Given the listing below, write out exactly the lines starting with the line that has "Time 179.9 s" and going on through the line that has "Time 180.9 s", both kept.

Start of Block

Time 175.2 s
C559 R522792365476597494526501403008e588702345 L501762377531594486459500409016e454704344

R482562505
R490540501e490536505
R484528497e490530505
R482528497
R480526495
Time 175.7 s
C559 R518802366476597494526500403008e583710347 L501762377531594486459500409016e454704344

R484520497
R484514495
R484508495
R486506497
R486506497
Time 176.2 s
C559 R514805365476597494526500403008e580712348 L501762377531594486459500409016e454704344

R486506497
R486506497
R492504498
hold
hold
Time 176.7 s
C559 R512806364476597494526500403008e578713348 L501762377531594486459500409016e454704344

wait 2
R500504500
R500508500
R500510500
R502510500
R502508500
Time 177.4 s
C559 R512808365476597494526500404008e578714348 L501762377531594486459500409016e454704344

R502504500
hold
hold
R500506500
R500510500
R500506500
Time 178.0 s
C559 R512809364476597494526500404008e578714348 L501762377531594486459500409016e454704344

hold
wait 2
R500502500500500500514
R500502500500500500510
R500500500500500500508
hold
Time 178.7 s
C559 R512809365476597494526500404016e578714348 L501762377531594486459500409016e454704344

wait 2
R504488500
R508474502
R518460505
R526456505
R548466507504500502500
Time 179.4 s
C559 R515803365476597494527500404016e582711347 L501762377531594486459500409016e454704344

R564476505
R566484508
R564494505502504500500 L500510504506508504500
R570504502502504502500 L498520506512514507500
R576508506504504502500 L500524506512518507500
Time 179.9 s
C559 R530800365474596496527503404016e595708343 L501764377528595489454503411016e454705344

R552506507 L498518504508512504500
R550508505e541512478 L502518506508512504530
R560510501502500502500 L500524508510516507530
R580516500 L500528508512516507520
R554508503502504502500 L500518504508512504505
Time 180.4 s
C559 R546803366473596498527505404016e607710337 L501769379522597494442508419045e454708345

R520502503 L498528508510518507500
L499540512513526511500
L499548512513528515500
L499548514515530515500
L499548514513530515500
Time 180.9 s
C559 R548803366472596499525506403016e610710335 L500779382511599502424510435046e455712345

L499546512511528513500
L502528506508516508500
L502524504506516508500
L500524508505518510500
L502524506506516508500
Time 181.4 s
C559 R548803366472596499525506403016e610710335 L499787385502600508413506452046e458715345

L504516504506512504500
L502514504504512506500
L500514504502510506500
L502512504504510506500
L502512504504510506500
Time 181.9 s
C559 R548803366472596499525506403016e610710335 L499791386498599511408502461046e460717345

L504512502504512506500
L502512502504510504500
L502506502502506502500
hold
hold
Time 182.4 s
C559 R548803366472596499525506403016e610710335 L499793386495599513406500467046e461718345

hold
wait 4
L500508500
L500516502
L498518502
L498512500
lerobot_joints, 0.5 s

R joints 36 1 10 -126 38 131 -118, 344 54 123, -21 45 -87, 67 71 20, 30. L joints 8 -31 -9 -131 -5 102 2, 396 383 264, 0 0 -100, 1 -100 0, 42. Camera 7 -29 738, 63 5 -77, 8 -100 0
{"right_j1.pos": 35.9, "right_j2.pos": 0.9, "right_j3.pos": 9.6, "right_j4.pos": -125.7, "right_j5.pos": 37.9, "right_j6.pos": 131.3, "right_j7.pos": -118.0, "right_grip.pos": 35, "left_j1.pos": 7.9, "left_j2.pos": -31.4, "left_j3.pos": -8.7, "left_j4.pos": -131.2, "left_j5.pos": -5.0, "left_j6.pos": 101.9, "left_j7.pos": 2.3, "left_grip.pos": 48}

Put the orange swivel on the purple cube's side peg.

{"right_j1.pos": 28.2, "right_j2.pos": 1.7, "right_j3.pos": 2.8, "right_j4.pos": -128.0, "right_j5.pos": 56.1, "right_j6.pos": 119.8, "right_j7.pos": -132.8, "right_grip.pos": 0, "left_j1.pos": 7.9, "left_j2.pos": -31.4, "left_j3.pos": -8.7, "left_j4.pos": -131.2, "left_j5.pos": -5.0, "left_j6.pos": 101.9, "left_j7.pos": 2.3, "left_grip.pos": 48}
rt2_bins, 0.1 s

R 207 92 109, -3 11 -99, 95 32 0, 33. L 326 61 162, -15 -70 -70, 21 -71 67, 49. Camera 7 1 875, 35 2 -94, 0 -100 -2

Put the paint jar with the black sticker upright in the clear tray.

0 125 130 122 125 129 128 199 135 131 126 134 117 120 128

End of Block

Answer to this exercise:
Time 179.9 s
C559 R530800365474596496527503404016e595708343 L501764377528595489454503411016e454705344

R552506507 L498518504508512504500
R550508505e541512478 L502518506508512504530
R560510501502500502500 L500524508510516507530
R580516500 L500528508512516507520
R554508503502504502500 L500518504508512504505
Time 180.4 s
C559 R546803366473596498527505404016e607710337 L501769379522597494442508419045e454708345

R520502503 L498528508510518507500
L499540512513526511500
L499548512513528515500
L499548514515530515500
L499548514513530515500
Time 180.9 s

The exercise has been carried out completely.